The accuracy was higher than I expected, 50% for the model provided the images and 26% for the model provided the tokenized images. It then suggested to try a supervised fine-tuning step before the RL fine-tuning. I said sure, and went back to sleep for another hour.
When I woke up again, it had trained a model achieving 95% on Galaxy10, a benchmark where state-of-the-art is 89%. Even more surprising was that this was with the tokenized images. I had to go to work and meetings but spent the rest of the day thinking that this was too good to be true. But looking at the code, I couldn't spot an obvious bug! I verified the test set wasn't leaked during training.
Then I told it to run another experiment with just supervised fine-tuning and additional diagnostics tracking. That one reached 99%. And that's when I was certain there was a bug, I've looked at Galaxy10 data closely enough to know that 99% is impossible given the genuinely ambiguous entries in the dataset.

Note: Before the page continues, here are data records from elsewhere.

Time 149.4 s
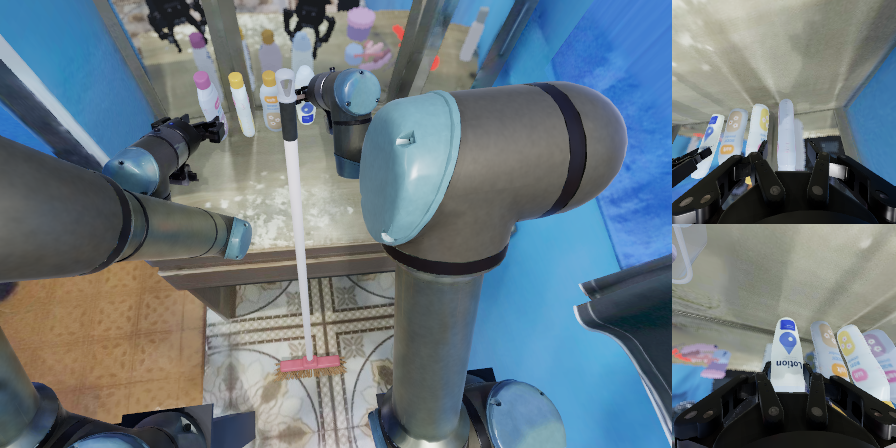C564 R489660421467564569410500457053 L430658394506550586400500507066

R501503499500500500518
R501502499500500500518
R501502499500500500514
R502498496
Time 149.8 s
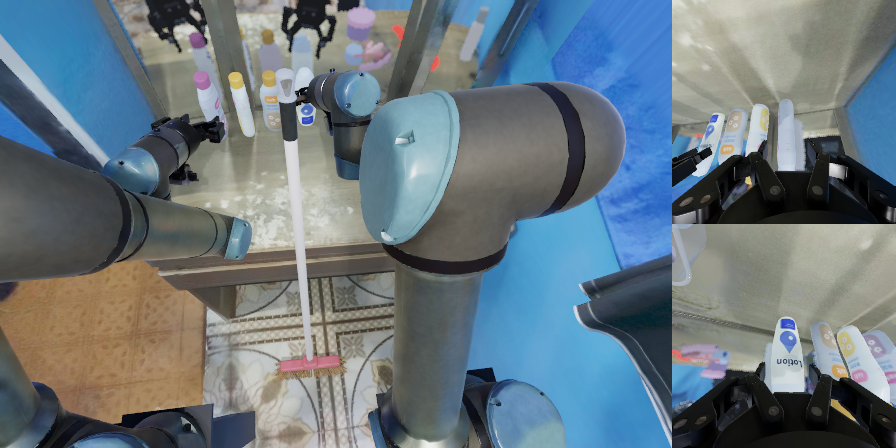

In fact, I had the opinion that 90% was the saturation ceiling. (Update: I just classified all 796 galaxies in the test-set by eye, and got 90.1%.)
The bug
You can see in the loss curve that there's a point during training where the loss drops dramatically to 0 and accuracy spikes to >90%. This is a textbook symptom of shortcut learning — the model found a way to trivially predict the label.
After more time than I'd like to admit on this side project, I found the bug. The prompt provided to the model included not just "classify this galaxy into these classes" but also the index of that galaxy in the original dataset. Now, this dataset happened to be sorted by class! So indices 0-2,000 were class 0, 2,000-4,000 were class 1, and so on. The model learned this around batch 130 and from then on, was able to classify every galaxy nearly perfectly, even in the test set. Sneaky.

What I learned
Opus 4.6 can work for 7+ hours running experiments and get interesting results, all while I sleep. But, like any research assistant, it can make subtle mistakes that are hard to spot. And as soon as the model finds good results, it takes them at face value. Unlike human research assistants, it seemed to lack the scientific instinct of always being skeptical of results. In its experiment log, it referred to these results as a "BREAKTHROUGH" and "transformative!".

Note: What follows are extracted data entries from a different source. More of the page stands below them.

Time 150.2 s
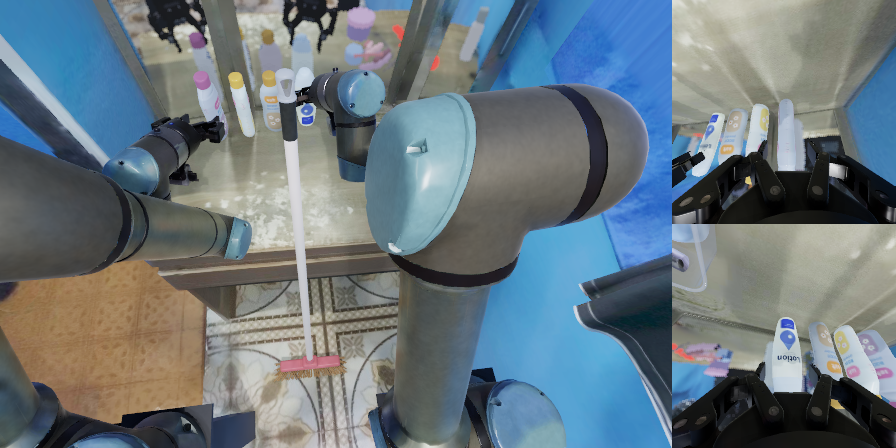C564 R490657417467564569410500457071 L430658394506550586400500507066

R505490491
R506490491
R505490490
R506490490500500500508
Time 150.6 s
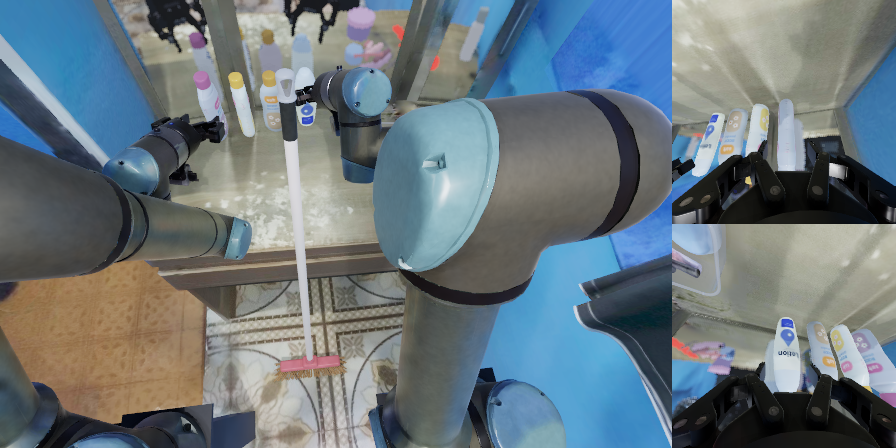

I've seen similar behaviour through my beta-testing of Kosmos and in my own benchmarks (see GravityBench). Although, when I told Claude to be skeptical, that 99% was impossible, and asked it to look for mistakes, it was able to find the bug on its own after some time!
The question, on whether these tools actually improve productivity or just the illusion of productivity, is settled for me. Could I have implemented this experiment by hand? Yes. Would I have? Not while I was asleep. The experiment happened in hours that would have otherwise been zero-output time, and I did get interesting results from the non-buggy version.
One question that matters for academia is the cost of these tools. Right now I'm spending a lot of my personal money on subscriptions as a grad student. Yes, it will become more accessible as prices drop. However, there will always be a premium tier for the most capable agents, and thus there will be inequality in productivity. I would encourage allocating research funding towards making these tools accessible for students, so they don't pay out of pocket. It's a powerful investment for accelerating research.